Republican State Senator Nancy Stiles is fighting to preserve New Hampshire’s participation in the Regional Greenhouse Gas Initiative, a multistate effort to cut down on carbon emissions. Since joining RGGI in 2008, New Hampshire has become a model of energy efficiency in the Northeast: according to RGGI.org, proceeds from the initiative “are projected to reduce consumer energy costs by $60.6 million over the lifetime of the installed measures.”

However, last week the Republican-led New Hampshire House voted to abandon its commitment to RGGI, due to what one Republican legislator called the “shaky climate science” that supposedly led New Hampshire to join the effort. In other words, because some members of the New Hampshire House want to pretend scientific facts don’t exist, the entire state must suffer.

Luckily, Sen. Stiles isn’t willing to throw away New Hampshire’s commitment to fighting carbon pollution. She says she prefers to revise certain RGGI requirements rather than walk away from them. It’s a common-sense statement—but considering the political environment she’s in, it’s one that requires tremendous courage.

Already, a libertarian outfit plans to apply pressure on the state Senate by running ads labeling RGGI a “cap and trade scheme.” The folks who put these ads together seem to have forgotten that it was a Republican, C. Boyden Gray, who originally came up with cap-and-trade as a means of limiting sulfur dioxide emissions. The “scheme” worked to reduce pollution then, and what these libertarians call a “scheme” is working now for the people of New Hampshire. That’s a truth Sen. Stiles recognizes.
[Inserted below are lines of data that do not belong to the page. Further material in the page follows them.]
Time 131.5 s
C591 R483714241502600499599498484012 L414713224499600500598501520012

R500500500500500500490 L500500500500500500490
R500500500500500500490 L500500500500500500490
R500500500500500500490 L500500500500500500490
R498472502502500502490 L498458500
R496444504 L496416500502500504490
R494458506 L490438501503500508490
What we are seeing in New Hampshire is a proverbial conflict of visions, a fight between an old-school Republican who remains true to the party’s wrongfully abandoned conservationist legacy and new-school Republicans who believe private industries have a divine right to pollute. This fight pits sensible conservatism against misguided libertarianism—and sensible conservatism has to win.

As New Hampshire resident Jim Grady recently noted, “What RGGI’s cap-and-trade revenue generation actually amounts to is a tiny tax on all — with all getting the benefit. The RGGI law requires the majority of its revenue to be invested back into our state to help reduce aggregate demand for electricity. This works for all of us because the price of electricity tends to decrease when we decrease our need for it.” Sounds pretty reasonable, no?
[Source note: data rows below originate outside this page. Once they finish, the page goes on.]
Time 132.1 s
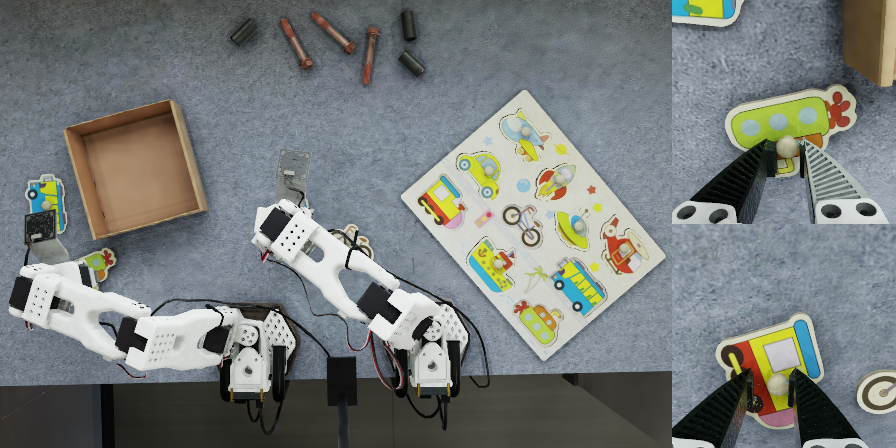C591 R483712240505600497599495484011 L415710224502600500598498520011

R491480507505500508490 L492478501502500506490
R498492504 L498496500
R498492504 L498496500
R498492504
Sen. Stiles is behaving with absolute moral courage in her effort to maintain New Hampshire’s involvement in RGGI. She recognizes that the initiative is, if not perfect, than the least imperfect way to address the threat posed by excessive carbon emissions. She understands that caving in to the demands of hardcore libertarians could have catastrophic effects decades from now. She sees that the push for “limited government” ought not to be a suicide pact.

Yes, the opponents of RGGI believe that New Hampshire must abandon this commitment in the name of “limited government.” I respect their passion, but they are passionately wrong. Sometimes, government can be too limited—so limited that it doesn’t take necessary action to protect the health of human beings and the environment in which they live, so limited that it doesn’t make the strategic investments to benefit the economy, so limited that it ignores clear and present dangers to our ecology.
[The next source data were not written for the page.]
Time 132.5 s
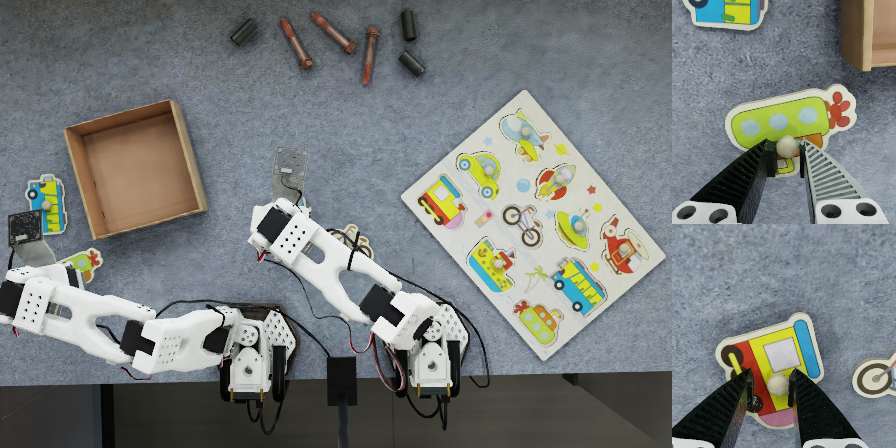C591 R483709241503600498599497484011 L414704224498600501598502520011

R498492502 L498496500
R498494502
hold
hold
Sen. Stiles is cut from that old-school Republican cloth, the kind Teddy Roosevelt was cut from. It’s a vision that says capitalism cannot function if the capitalist doesn’t have clean air to breathe. It’s a vision that says no industry has a constitutional right to pollute. It’s a vision that is, in the truest and purest sense of the word, pro-life.

I have no idea which side will win in New Hampshire. The new-school vision—the one that rejects climate science as some vast left-wing conspiracy, the one that turns a blind eye to the dangers of pollution, the one that spits upon those who believe that conservation is conservative—is prosperous, pugnacious and powerful. Yet it is not right, not on this issue.

Best of luck to Sen. Stiles in her fight—and give me that old-school vision any day of the week.